The enterprise may have a loss based on the results of the financial year. An accountant should remember that a loss in reporting draws the attention of tax officials to the company's activities.
Instructions
Step 1
Not a single regulatory act requires taxpayers to justify a loss, but in order to satisfy the interest of the tax authorities, it is worthwhile to formulate well explanations about its occurrence and give specific reasons as arguments.
When applying the general taxation system and PBU 18/02 at the end of the year, use the following arguments as the reasons for the loss:
1. There were difficulties with the sale of products, so revenue falls faster than costs are reduced.
2. Due to the fall in demand, they are forced to lower prices for products, sometimes even below the cost price.
3. The production premises were repaired, and its cost was immediately taken into account in the cost.
Step 2
At the close of the reporting period, form a balance on subaccount 90-9 and write off to account 99 “Profits and losses”, subaccount “Profit (loss) before taxation”.
Upon receipt of a loss, generate the following records: Debit 99 subaccount "Profit (loss) before tax" Credit 90-9 - the loss is reflected by type of activity for the reporting period and Debit 99 subaccount "Profit (loss) before tax" Credit 91-9 - - the loss is reflected on other transactions for the reporting period.
Step 3
When PBU 18/02 is applied simultaneously with the closing of the reporting period, the contingent income should be reflected in the accounting.

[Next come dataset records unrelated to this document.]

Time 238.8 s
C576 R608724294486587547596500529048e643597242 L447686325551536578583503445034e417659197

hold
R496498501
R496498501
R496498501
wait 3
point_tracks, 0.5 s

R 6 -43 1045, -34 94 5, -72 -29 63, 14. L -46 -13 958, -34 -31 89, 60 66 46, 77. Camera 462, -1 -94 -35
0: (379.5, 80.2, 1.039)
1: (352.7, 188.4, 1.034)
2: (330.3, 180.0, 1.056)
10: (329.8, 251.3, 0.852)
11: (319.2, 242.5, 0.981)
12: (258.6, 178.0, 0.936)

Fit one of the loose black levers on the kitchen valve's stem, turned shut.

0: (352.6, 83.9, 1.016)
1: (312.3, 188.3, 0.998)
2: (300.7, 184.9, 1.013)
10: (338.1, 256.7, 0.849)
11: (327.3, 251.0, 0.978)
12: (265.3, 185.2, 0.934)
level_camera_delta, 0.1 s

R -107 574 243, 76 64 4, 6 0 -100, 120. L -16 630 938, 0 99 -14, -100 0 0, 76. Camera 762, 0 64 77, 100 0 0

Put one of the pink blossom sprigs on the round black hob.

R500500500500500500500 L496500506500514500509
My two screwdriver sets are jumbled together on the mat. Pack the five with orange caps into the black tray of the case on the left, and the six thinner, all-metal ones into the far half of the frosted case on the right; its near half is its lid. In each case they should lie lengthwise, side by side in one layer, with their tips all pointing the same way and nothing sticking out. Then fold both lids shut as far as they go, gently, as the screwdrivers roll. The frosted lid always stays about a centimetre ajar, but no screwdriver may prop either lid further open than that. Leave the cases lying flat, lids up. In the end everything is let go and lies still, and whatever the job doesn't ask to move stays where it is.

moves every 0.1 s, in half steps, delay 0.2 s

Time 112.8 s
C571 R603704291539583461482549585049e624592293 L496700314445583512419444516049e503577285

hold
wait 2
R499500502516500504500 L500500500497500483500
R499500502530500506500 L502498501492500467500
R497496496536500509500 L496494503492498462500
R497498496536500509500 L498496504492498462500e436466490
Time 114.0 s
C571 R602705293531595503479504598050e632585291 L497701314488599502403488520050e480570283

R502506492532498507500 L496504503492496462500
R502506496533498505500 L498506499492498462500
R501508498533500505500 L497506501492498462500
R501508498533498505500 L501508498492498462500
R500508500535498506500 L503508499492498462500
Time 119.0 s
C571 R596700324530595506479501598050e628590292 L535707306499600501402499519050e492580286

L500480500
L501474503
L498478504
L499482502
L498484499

It arises when a loss is received from the enterprise. To calculate this indicator, multiply the total balance on subaccount 90-9 and subaccount 91-9 by the income tax rate (20%).
Reflect the amount of contingent income with the entries: Debit 68 "Calculations for income tax" Credit 99 "Conditional income for income tax" - the amount of contingent income for the reporting period is charged and Debit 09 Credit 68 - a deferred tax asset with a loss is reflected.